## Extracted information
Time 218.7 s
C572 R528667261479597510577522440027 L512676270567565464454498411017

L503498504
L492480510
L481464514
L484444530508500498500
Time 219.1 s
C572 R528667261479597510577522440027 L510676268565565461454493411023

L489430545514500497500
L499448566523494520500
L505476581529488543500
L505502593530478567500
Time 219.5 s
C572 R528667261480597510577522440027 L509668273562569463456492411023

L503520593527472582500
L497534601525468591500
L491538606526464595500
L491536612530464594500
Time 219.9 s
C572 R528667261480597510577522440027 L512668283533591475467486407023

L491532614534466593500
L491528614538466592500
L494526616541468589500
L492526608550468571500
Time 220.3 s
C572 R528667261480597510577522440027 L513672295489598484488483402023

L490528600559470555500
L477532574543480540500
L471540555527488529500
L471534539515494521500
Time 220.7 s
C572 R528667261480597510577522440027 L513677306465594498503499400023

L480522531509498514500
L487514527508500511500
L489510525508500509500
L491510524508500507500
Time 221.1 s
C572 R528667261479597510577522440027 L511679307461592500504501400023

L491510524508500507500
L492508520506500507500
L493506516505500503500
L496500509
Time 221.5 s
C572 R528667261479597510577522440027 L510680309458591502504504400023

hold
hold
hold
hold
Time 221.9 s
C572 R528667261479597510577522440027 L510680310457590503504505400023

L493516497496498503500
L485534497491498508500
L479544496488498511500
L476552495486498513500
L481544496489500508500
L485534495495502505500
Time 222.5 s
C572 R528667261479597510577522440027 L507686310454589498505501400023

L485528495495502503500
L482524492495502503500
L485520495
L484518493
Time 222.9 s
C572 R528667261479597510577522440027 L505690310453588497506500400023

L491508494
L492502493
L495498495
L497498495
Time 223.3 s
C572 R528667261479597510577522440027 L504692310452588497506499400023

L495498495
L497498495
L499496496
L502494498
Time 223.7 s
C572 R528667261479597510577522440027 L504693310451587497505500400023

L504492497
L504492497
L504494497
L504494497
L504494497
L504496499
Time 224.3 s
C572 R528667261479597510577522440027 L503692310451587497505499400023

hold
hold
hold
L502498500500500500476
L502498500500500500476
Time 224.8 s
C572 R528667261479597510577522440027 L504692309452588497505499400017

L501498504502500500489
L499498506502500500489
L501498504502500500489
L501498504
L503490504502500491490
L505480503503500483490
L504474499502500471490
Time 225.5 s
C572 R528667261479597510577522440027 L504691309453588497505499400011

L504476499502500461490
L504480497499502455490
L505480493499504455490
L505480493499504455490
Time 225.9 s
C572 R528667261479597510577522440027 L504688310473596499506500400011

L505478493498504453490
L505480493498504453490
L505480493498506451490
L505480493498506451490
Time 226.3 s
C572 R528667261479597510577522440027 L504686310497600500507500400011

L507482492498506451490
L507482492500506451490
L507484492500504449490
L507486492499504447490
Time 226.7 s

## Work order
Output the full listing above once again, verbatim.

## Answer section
Time 218.7 s
C572 R528667261479597510577522440027 L512676270567565464454498411017

L503498504
L492480510
L481464514
L484444530508500498500
Time 219.1 s
C572 R528667261479597510577522440027 L510676268565565461454493411023

L489430545514500497500
L499448566523494520500
L505476581529488543500
L505502593530478567500
Time 219.5 s
C572 R528667261480597510577522440027 L509668273562569463456492411023

L503520593527472582500
L497534601525468591500
L491538606526464595500
L491536612530464594500
Time 219.9 s
C572 R528667261480597510577522440027 L512668283533591475467486407023

L491532614534466593500
L491528614538466592500
L494526616541468589500
L492526608550468571500
Time 220.3 s
C572 R528667261480597510577522440027 L513672295489598484488483402023

L490528600559470555500
L477532574543480540500
L471540555527488529500
L471534539515494521500
Time 220.7 s
C572 R528667261480597510577522440027 L513677306465594498503499400023

L480522531509498514500
L487514527508500511500
L489510525508500509500
L491510524508500507500
Time 221.1 s
C572 R528667261479597510577522440027 L511679307461592500504501400023

L491510524508500507500
L492508520506500507500
L493506516505500503500
L496500509
Time 221.5 s
C572 R528667261479597510577522440027 L510680309458591502504504400023

hold
hold
hold
hold
Time 221.9 s
C572 R528667261479597510577522440027 L510680310457590503504505400023

L493516497496498503500
L485534497491498508500
L479544496488498511500
L476552495486498513500
L481544496489500508500
L485534495495502505500
Time 222.5 s
C572 R528667261479597510577522440027 L507686310454589498505501400023

L485528495495502503500
L482524492495502503500
L485520495
L484518493
Time 222.9 s
C572 R528667261479597510577522440027 L505690310453588497506500400023

L491508494
L492502493
L495498495
L497498495
Time 223.3 s
C572 R528667261479597510577522440027 L504692310452588497506499400023

L495498495
L497498495
L499496496
L502494498
Time 223.7 s
C572 R528667261479597510577522440027 L504693310451587497505500400023

L504492497
L504492497
L504494497
L504494497
L504494497
L504496499
Time 224.3 s
C572 R528667261479597510577522440027 L503692310451587497505499400023

hold
hold
hold
L502498500500500500476
L502498500500500500476
Time 224.8 s
C572 R528667261479597510577522440027 L504692309452588497505499400017

L501498504502500500489
L499498506502500500489
L501498504502500500489
L501498504
L503490504502500491490
L505480503503500483490
L504474499502500471490
Time 225.5 s
C572 R528667261479597510577522440027 L504691309453588497505499400011

L504476499502500461490
L504480497499502455490
L505480493499504455490
L505480493499504455490
Time 225.9 s
C572 R528667261479597510577522440027 L504688310473596499506500400011

L505478493498504453490
L505480493498504453490
L505480493498506451490
L505480493498506451490
Time 226.3 s
C572 R528667261479597510577522440027 L504686310497600500507500400011

L507482492498506451490
L507482492500506451490
L507484492500504449490
L507486492499504447490
Time 226.7 s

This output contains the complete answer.